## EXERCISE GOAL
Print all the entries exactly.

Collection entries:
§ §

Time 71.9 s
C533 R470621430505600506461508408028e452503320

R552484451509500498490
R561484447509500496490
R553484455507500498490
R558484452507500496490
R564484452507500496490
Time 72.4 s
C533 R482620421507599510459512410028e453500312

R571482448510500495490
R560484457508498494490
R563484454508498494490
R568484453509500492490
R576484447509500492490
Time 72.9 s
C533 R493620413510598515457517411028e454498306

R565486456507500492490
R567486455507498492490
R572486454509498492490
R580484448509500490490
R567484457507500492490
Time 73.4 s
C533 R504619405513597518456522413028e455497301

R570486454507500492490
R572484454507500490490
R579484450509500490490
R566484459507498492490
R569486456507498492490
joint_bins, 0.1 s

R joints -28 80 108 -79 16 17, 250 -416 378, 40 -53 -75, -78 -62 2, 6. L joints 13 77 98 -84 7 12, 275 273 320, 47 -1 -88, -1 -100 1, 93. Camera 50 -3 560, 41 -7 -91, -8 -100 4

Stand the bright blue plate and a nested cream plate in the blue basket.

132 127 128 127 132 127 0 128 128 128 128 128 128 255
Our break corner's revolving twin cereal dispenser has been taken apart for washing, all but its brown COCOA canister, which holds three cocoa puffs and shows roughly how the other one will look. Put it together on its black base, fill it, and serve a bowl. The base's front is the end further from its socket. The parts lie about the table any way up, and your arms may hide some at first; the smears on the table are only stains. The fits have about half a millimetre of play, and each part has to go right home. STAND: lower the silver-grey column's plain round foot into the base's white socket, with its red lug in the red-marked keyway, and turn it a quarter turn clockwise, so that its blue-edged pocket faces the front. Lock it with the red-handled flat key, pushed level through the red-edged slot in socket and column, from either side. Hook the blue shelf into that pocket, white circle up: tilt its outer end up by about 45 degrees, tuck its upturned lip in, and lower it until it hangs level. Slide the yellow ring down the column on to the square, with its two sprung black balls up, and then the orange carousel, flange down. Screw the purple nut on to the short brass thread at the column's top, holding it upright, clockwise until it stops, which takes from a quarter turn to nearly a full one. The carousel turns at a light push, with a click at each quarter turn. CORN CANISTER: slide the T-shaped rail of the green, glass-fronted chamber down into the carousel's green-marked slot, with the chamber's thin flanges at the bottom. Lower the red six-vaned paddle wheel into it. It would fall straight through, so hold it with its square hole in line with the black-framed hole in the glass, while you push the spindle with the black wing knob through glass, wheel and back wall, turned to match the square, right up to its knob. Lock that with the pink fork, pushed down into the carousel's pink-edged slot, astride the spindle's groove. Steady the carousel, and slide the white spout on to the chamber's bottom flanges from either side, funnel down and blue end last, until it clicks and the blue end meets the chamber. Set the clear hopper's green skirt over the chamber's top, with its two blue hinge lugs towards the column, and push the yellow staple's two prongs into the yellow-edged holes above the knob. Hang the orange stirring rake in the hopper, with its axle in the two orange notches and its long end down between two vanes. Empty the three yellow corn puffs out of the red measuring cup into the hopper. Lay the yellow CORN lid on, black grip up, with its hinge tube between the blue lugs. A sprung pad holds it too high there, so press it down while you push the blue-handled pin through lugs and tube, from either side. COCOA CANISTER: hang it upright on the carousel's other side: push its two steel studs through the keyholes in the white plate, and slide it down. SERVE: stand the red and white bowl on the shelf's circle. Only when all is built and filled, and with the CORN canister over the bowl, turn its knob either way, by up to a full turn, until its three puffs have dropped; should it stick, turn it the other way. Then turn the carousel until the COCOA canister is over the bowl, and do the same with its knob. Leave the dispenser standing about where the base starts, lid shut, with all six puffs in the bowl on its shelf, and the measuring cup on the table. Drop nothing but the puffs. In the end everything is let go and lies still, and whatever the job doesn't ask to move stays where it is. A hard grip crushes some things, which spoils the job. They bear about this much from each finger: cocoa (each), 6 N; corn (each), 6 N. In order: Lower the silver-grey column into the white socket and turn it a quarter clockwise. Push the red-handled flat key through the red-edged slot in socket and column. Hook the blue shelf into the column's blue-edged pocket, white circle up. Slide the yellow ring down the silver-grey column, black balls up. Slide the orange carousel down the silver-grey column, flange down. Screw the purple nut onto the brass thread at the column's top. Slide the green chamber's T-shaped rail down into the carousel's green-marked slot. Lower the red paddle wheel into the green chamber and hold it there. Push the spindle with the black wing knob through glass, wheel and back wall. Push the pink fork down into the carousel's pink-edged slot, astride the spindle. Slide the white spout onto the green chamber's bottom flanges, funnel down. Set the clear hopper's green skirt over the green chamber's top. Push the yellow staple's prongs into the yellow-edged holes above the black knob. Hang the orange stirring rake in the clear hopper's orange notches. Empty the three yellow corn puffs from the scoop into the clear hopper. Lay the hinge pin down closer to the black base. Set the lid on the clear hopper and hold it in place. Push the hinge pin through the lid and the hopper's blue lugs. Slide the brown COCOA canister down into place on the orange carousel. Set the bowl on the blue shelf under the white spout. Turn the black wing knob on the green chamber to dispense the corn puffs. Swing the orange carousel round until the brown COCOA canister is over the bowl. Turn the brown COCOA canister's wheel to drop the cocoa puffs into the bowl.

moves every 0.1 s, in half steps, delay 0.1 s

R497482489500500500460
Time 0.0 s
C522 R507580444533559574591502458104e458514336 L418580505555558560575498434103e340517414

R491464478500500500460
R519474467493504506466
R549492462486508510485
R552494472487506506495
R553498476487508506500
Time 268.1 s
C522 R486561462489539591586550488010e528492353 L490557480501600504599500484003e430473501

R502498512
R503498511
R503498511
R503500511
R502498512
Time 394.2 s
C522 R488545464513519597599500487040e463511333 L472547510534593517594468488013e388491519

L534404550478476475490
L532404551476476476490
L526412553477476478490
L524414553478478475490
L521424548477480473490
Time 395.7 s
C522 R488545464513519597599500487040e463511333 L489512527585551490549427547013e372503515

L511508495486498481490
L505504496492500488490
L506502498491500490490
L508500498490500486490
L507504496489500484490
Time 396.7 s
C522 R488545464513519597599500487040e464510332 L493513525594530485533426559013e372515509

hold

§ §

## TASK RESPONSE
Time 71.9 s
C533 R470621430505600506461508408028e452503320

R552484451509500498490
R561484447509500496490
R553484455507500498490
R558484452507500496490
R564484452507500496490
Time 72.4 s
C533 R482620421507599510459512410028e453500312

R571482448510500495490
R560484457508498494490
R563484454508498494490
R568484453509500492490
R576484447509500492490
Time 72.9 s
C533 R493620413510598515457517411028e454498306

R565486456507500492490
R567486455507498492490
R572486454509498492490
R580484448509500490490
R567484457507500492490
Time 73.4 s
C533 R504619405513597518456522413028e455497301

R570486454507500492490
R572484454507500490490
R579484450509500490490
R566484459507498492490
R569486456507498492490
joint_bins, 0.1 s

R joints -28 80 108 -79 16 17, 250 -416 378, 40 -53 -75, -78 -62 2, 6. L joints 13 77 98 -84 7 12, 275 273 320, 47 -1 -88, -1 -100 1, 93. Camera 50 -3 560, 41 -7 -91, -8 -100 4

Stand the bright blue plate and a nested cream plate in the blue basket.

132 127 128 127 132 127 0 128 128 128 128 128 128 255
Our break corner's revolving twin cereal dispenser has been taken apart for washing, all but its brown COCOA canister, which holds three cocoa puffs and shows roughly how the other one will look. Put it together on its black base, fill it, and serve a bowl. The base's front is the end further from its socket. The parts lie about the table any way up, and your arms may hide some at first; the smears on the table are only stains. The fits have about half a millimetre of play, and each part has to go right home. STAND: lower the silver-grey column's plain round foot into the base's white socket, with its red lug in the red-marked keyway, and turn it a quarter turn clockwise, so that its blue-edged pocket faces the front. Lock it with the red-handled flat key, pushed level through the red-edged slot in socket and column, from either side. Hook the blue shelf into that pocket, white circle up: tilt its outer end up by about 45 degrees, tuck its upturned lip in, and lower it until it hangs level. Slide the yellow ring down the column on to the square, with its two sprung black balls up, and then the orange carousel, flange down. Screw the purple nut on to the short brass thread at the column's top, holding it upright, clockwise until it stops, which takes from a quarter turn to nearly a full one. The carousel turns at a light push, with a click at each quarter turn. CORN CANISTER: slide the T-shaped rail of the green, glass-fronted chamber down into the carousel's green-marked slot, with the chamber's thin flanges at the bottom. Lower the red six-vaned paddle wheel into it. It would fall straight through, so hold it with its square hole in line with the black-framed hole in the glass, while you push the spindle with the black wing knob through glass, wheel and back wall, turned to match the square, right up to its knob. Lock that with the pink fork, pushed down into the carousel's pink-edged slot, astride the spindle's groove. Steady the carousel, and slide the white spout on to the chamber's bottom flanges from either side, funnel down and blue end last, until it clicks and the blue end meets the chamber. Set the clear hopper's green skirt over the chamber's top, with its two blue hinge lugs towards the column, and push the yellow staple's two prongs into the yellow-edged holes above the knob. Hang the orange stirring rake in the hopper, with its axle in the two orange notches and its long end down between two vanes. Empty the three yellow corn puffs out of the red measuring cup into the hopper. Lay the yellow CORN lid on, black grip up, with its hinge tube between the blue lugs. A sprung pad holds it too high there, so press it down while you push the blue-handled pin through lugs and tube, from either side. COCOA CANISTER: hang it upright on the carousel's other side: push its two steel studs through the keyholes in the white plate, and slide it down. SERVE: stand the red and white bowl on the shelf's circle. Only when all is built and filled, and with the CORN canister over the bowl, turn its knob either way, by up to a full turn, until its three puffs have dropped; should it stick, turn it the other way. Then turn the carousel until the COCOA canister is over the bowl, and do the same with its knob. Leave the dispenser standing about where the base starts, lid shut, with all six puffs in the bowl on its shelf, and the measuring cup on the table. Drop nothing but the puffs. In the end everything is let go and lies still, and whatever the job doesn't ask to move stays where it is. A hard grip crushes some things, which spoils the job. They bear about this much from each finger: cocoa (each), 6 N; corn (each), 6 N. In order: Lower the silver-grey column into the white socket and turn it a quarter clockwise. Push the red-handled flat key through the red-edged slot in socket and column. Hook the blue shelf into the column's blue-edged pocket, white circle up. Slide the yellow ring down the silver-grey column, black balls up. Slide the orange carousel down the silver-grey column, flange down. Screw the purple nut onto the brass thread at the column's top. Slide the green chamber's T-shaped rail down into the carousel's green-marked slot. Lower the red paddle wheel into the green chamber and hold it there. Push the spindle with the black wing knob through glass, wheel and back wall. Push the pink fork down into the carousel's pink-edged slot, astride the spindle. Slide the white spout onto the green chamber's bottom flanges, funnel down. Set the clear hopper's green skirt over the green chamber's top. Push the yellow staple's prongs into the yellow-edged holes above the black knob. Hang the orange stirring rake in the clear hopper's orange notches. Empty the three yellow corn puffs from the scoop into the clear hopper. Lay the hinge pin down closer to the black base. Set the lid on the clear hopper and hold it in place. Push the hinge pin through the lid and the hopper's blue lugs. Slide the brown COCOA canister down into place on the orange carousel. Set the bowl on the blue shelf under the white spout. Turn the black wing knob on the green chamber to dispense the corn puffs. Swing the orange carousel round until the brown COCOA canister is over the bowl. Turn the brown COCOA canister's wheel to drop the cocoa puffs into the bowl.

moves every 0.1 s, in half steps, delay 0.1 s

R497482489500500500460
Time 0.0 s
C522 R507580444533559574591502458104e458514336 L418580505555558560575498434103e340517414

R491464478500500500460
R519474467493504506466
R549492462486508510485
R552494472487506506495
R553498476487508506500
Time 268.1 s
C522 R486561462489539591586550488010e528492353 L490557480501600504599500484003e430473501

R502498512
R503498511
R503498511
R503500511
R502498512
Time 394.2 s
C522 R488545464513519597599500487040e463511333 L472547510534593517594468488013e388491519

L534404550478476475490
L532404551476476476490
L526412553477476478490
L524414553478478475490
L521424548477480473490
Time 395.7 s
C522 R488545464513519597599500487040e463511333 L489512527585551490549427547013e372503515

L511508495486498481490
L505504496492500488490
L506502498491500490490
L508500498490500486490
L507504496489500484490
Time 396.7 s
C522 R488545464513519597599500487040e464510332 L493513525594530485533426559013e372515509

hold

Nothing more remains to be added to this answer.